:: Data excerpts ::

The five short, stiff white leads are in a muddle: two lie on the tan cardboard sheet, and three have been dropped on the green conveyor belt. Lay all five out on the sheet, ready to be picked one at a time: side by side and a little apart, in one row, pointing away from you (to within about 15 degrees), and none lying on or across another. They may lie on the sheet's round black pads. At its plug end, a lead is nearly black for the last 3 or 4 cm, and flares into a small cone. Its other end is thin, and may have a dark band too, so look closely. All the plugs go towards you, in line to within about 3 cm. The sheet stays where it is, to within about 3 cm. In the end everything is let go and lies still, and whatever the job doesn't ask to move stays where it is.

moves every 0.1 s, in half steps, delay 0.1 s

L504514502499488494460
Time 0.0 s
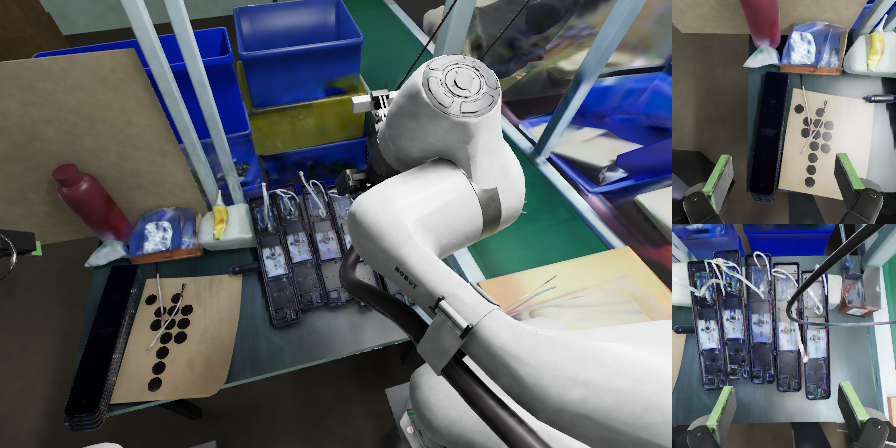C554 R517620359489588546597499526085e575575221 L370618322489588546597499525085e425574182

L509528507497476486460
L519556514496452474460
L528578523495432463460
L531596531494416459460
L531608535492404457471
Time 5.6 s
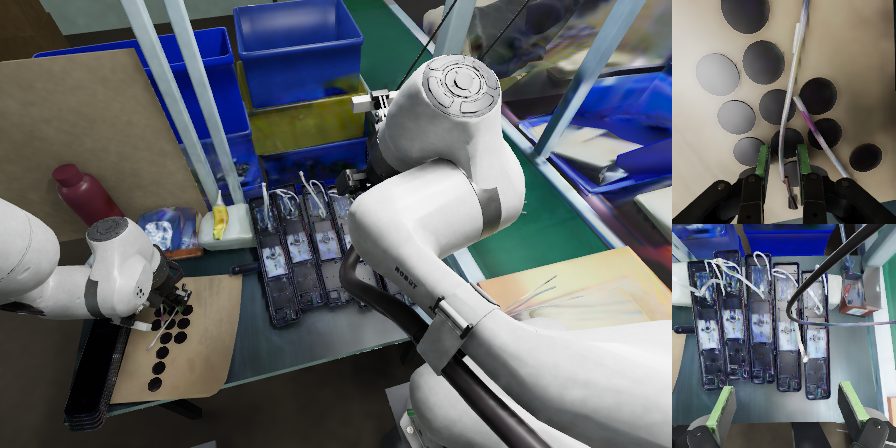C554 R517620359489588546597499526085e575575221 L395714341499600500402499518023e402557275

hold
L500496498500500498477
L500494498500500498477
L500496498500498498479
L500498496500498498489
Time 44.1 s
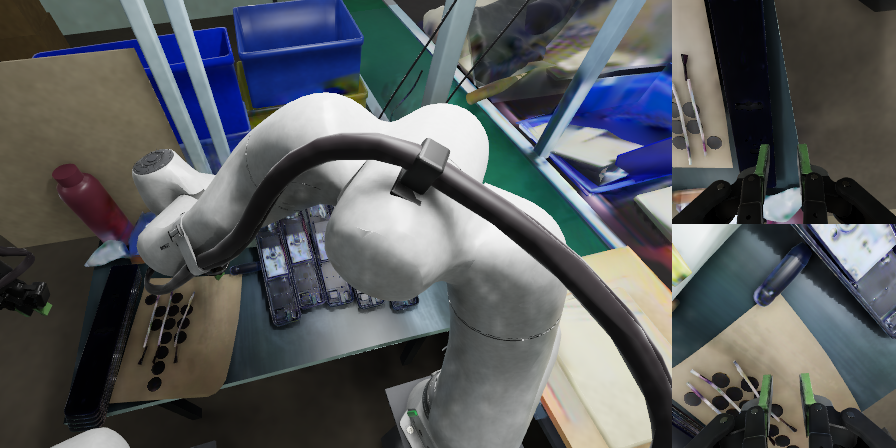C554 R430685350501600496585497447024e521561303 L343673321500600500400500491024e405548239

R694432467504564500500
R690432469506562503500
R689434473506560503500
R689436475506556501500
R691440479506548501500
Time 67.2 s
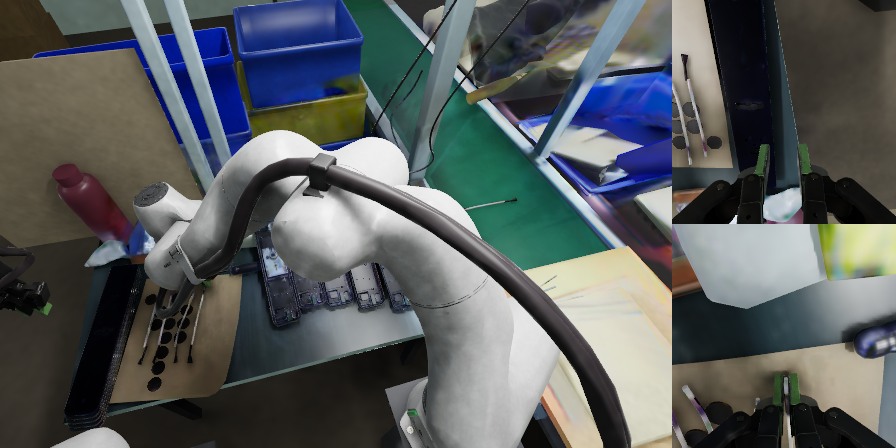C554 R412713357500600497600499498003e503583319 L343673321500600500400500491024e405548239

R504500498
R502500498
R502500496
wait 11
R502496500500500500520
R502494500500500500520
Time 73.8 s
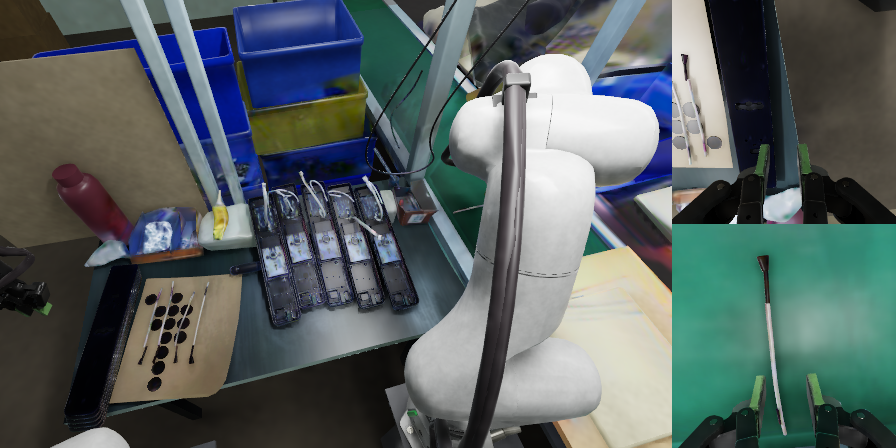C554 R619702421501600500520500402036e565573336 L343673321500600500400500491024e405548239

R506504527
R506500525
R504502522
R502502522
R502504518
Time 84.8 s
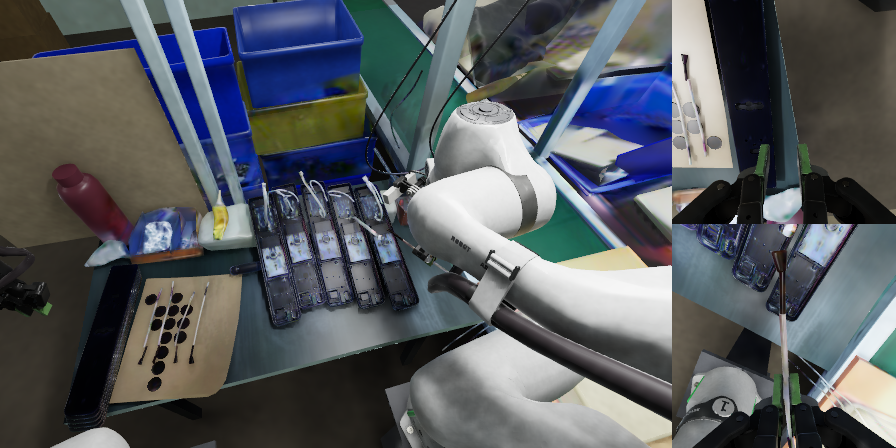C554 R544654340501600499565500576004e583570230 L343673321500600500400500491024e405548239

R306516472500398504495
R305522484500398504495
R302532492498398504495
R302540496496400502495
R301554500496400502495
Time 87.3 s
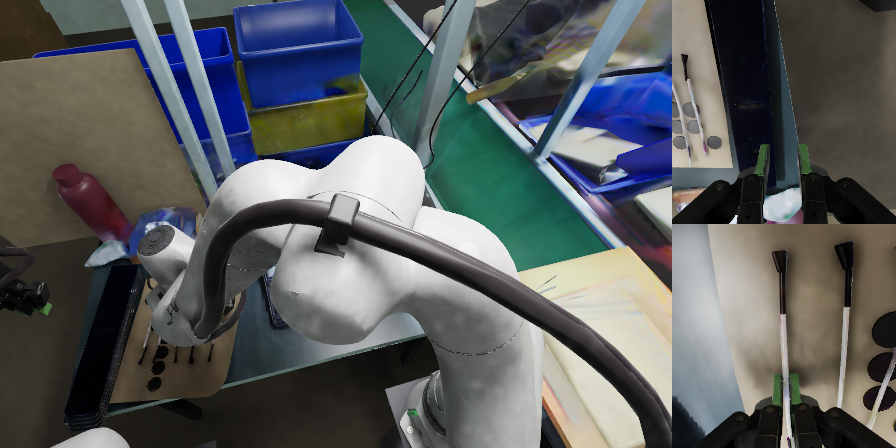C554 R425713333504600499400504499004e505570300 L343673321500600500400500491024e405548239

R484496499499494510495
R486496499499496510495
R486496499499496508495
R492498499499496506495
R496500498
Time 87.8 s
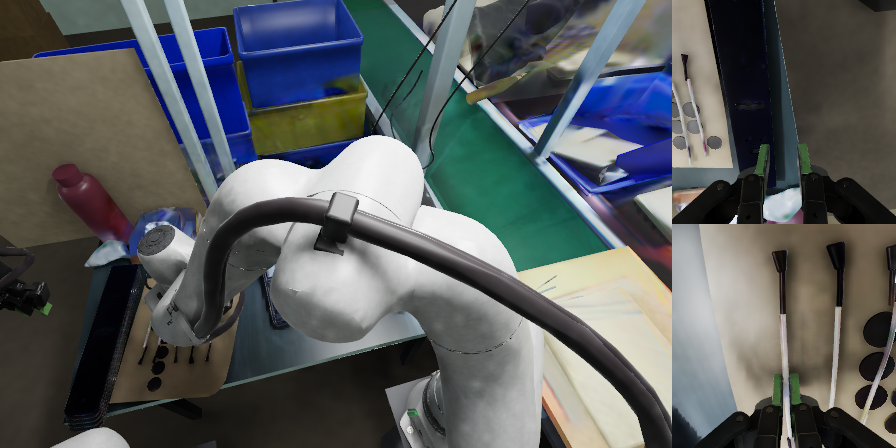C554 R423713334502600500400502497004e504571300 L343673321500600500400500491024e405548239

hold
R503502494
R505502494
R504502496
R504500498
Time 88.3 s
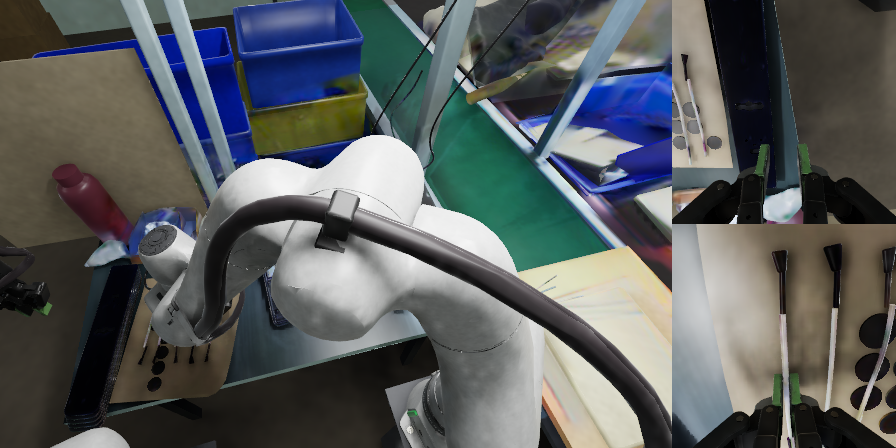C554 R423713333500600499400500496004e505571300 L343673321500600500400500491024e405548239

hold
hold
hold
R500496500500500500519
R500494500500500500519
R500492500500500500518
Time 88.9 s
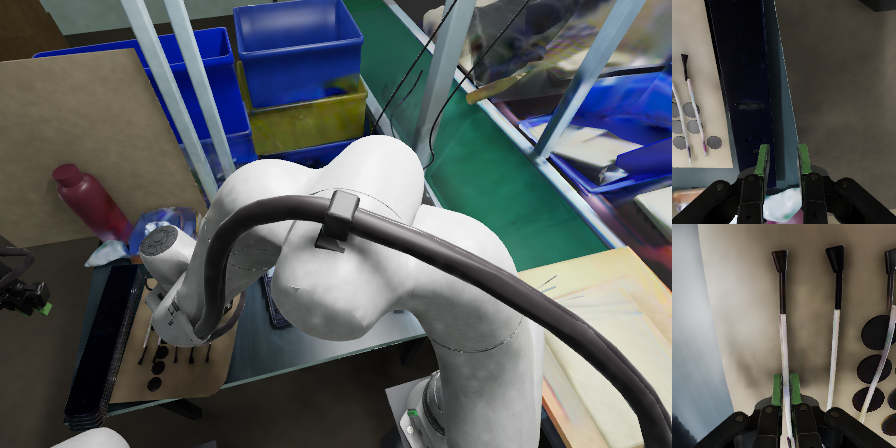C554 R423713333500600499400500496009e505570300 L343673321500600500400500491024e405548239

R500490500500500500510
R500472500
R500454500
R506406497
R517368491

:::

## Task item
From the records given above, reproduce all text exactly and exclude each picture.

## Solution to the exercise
The five short, stiff white leads are in a muddle: two lie on the tan cardboard sheet, and three have been dropped on the green conveyor belt. Lay all five out on the sheet, ready to be picked one at a time: side by side and a little apart, in one row, pointing away from you (to within about 15 degrees), and none lying on or across another. They may lie on the sheet's round black pads. At its plug end, a lead is nearly black for the last 3 or 4 cm, and flares into a small cone. Its other end is thin, and may have a dark band too, so look closely. All the plugs go towards you, in line to within about 3 cm. The sheet stays where it is, to within about 3 cm. In the end everything is let go and lies still, and whatever the job doesn't ask to move stays where it is.

moves every 0.1 s, in half steps, delay 0.1 s

L504514502499488494460
Time 0.0 s
C554 R517620359489588546597499526085e575575221 L370618322489588546597499525085e425574182

L509528507497476486460
L519556514496452474460
L528578523495432463460
L531596531494416459460
L531608535492404457471
Time 5.6 s
C554 R517620359489588546597499526085e575575221 L395714341499600500402499518023e402557275

hold
L500496498500500498477
L500494498500500498477
L500496498500498498479
L500498496500498498489
Time 44.1 s
C554 R430685350501600496585497447024e521561303 L343673321500600500400500491024e405548239

R694432467504564500500
R690432469506562503500
R689434473506560503500
R689436475506556501500
R691440479506548501500
Time 67.2 s
C554 R412713357500600497600499498003e503583319 L343673321500600500400500491024e405548239

R504500498
R502500498
R502500496
wait 11
R502496500500500500520
R502494500500500500520
Time 73.8 s
C554 R619702421501600500520500402036e565573336 L343673321500600500400500491024e405548239

R506504527
R506500525
R504502522
R502502522
R502504518
Time 84.8 s
C554 R544654340501600499565500576004e583570230 L343673321500600500400500491024e405548239

R306516472500398504495
R305522484500398504495
R302532492498398504495
R302540496496400502495
R301554500496400502495
Time 87.3 s
C554 R425713333504600499400504499004e505570300 L343673321500600500400500491024e405548239

R484496499499494510495
R486496499499496510495
R486496499499496508495
R492498499499496506495
R496500498
Time 87.8 s
C554 R423713334502600500400502497004e504571300 L343673321500600500400500491024e405548239

hold
R503502494
R505502494
R504502496
R504500498
Time 88.3 s
C554 R423713333500600499400500496004e505571300 L343673321500600500400500491024e405548239

hold
hold
hold
R500496500500500500519
R500494500500500500519
R500492500500500500518
Time 88.9 s
C554 R423713333500600499400500496009e505570300 L343673321500600500400500491024e405548239

R500490500500500500510
R500472500
R500454500
R506406497
R517368491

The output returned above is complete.